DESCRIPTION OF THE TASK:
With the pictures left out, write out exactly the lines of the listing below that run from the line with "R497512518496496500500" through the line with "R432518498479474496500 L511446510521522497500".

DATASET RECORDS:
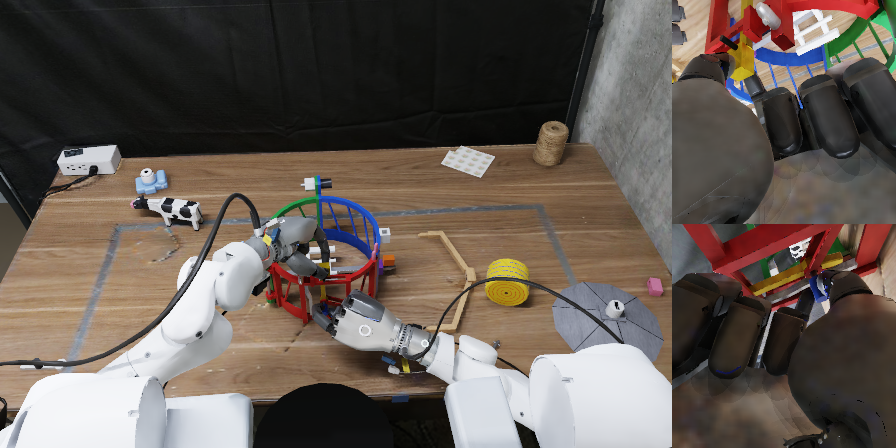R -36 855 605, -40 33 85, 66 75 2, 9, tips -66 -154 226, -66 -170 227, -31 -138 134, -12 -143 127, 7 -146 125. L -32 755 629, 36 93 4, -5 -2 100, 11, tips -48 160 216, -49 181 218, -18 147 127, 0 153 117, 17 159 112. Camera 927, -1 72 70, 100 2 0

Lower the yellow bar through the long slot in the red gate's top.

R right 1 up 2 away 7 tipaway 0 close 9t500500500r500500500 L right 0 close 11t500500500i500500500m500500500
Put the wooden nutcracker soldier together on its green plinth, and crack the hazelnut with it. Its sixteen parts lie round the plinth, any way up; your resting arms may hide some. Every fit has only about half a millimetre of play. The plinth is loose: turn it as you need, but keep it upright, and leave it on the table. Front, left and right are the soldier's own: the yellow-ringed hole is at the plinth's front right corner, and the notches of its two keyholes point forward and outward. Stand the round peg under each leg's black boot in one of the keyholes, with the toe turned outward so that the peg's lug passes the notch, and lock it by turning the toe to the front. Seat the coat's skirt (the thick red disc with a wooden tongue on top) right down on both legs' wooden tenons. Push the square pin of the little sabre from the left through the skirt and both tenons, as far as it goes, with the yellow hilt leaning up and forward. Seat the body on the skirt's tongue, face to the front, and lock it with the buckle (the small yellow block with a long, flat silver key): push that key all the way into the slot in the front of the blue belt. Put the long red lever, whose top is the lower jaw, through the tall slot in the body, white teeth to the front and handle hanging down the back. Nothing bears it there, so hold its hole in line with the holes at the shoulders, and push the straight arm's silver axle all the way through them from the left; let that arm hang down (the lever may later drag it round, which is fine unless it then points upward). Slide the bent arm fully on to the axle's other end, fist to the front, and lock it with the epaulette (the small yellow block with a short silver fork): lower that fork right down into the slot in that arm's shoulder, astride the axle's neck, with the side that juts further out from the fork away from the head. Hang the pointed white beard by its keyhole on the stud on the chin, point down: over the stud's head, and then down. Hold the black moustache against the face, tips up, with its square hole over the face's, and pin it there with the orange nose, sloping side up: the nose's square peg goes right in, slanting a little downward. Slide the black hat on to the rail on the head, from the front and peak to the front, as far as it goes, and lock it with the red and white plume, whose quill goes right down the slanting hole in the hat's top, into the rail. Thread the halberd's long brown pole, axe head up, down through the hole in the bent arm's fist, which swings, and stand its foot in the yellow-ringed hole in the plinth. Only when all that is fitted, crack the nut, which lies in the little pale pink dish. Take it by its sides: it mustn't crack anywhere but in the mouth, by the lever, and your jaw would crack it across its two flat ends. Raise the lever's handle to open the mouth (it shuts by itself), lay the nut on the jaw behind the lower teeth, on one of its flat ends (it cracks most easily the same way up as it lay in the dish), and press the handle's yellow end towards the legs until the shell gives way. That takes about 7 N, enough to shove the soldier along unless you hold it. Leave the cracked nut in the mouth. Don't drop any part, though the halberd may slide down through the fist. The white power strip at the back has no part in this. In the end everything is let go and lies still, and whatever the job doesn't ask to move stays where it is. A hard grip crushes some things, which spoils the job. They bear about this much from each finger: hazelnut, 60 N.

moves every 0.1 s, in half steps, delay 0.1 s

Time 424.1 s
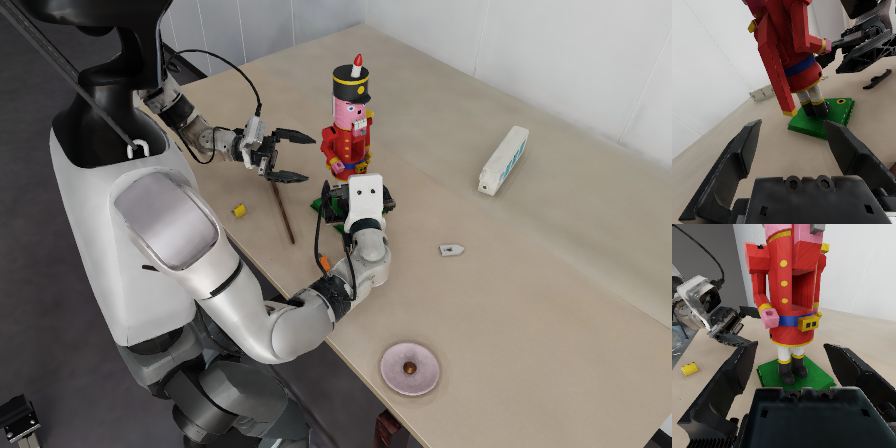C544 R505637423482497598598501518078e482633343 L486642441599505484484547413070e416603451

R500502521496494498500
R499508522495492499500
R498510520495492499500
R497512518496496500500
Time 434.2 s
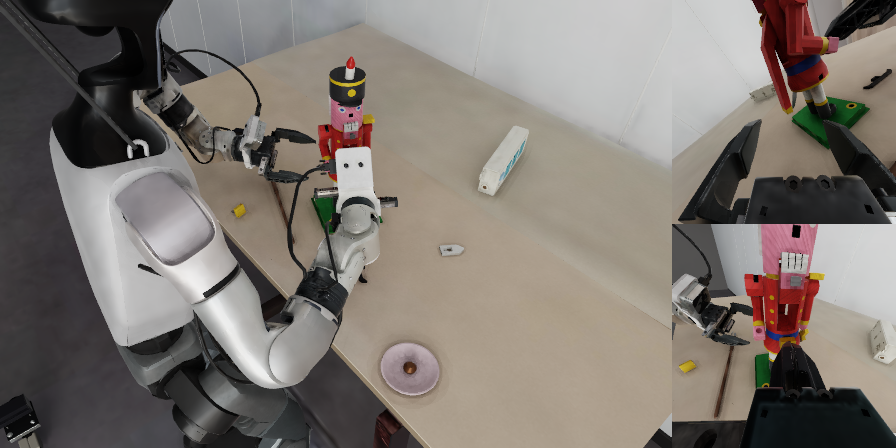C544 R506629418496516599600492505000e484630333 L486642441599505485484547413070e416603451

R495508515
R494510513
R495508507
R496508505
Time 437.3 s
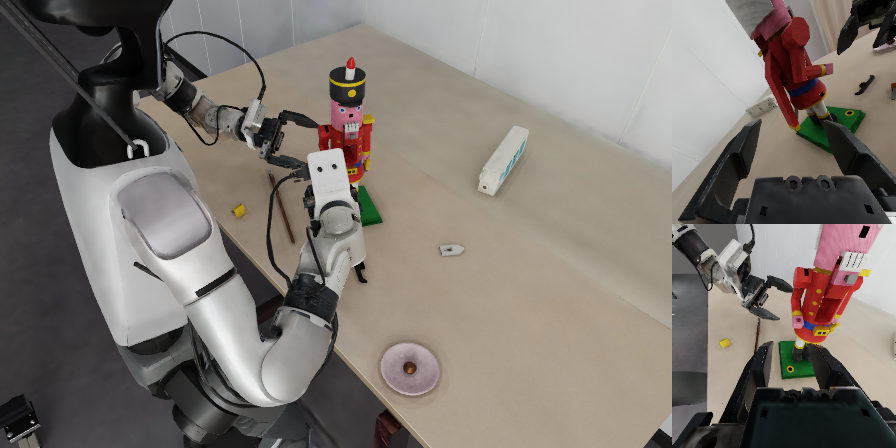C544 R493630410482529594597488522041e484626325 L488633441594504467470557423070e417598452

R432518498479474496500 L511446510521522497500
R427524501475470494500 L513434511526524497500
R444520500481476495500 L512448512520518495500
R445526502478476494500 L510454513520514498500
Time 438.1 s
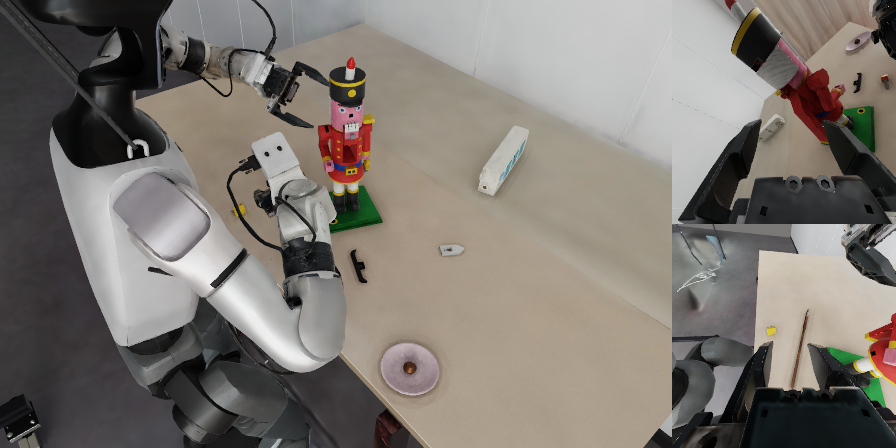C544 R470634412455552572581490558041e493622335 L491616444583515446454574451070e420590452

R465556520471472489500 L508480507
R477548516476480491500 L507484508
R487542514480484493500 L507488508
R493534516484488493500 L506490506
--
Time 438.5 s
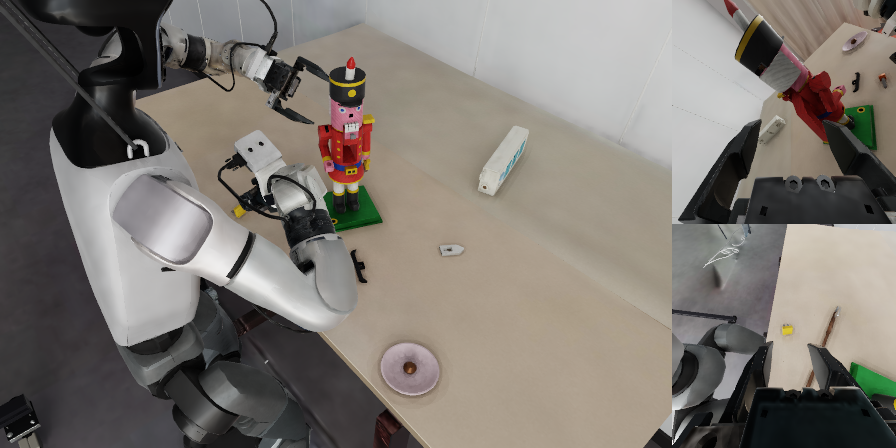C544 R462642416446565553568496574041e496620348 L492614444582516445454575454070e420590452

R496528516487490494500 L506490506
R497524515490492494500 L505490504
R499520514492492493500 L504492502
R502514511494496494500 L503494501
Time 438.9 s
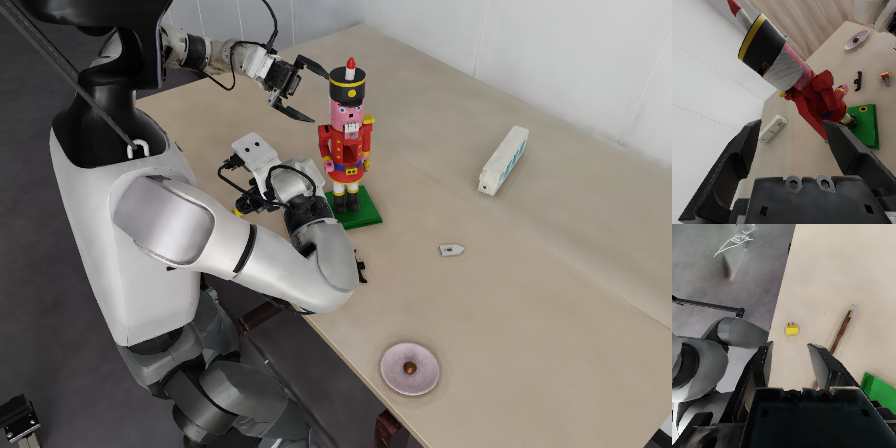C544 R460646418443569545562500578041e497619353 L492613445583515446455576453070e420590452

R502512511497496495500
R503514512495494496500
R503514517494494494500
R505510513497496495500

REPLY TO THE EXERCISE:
R497512518496496500500
Time 434.2 s
C544 R506629418496516599600492505000e484630333 L486642441599505485484547413070e416603451

R495508515
R494510513
R495508507
R496508505
Time 437.3 s
C544 R493630410482529594597488522041e484626325 L488633441594504467470557423070e417598452

R432518498479474496500 L511446510521522497500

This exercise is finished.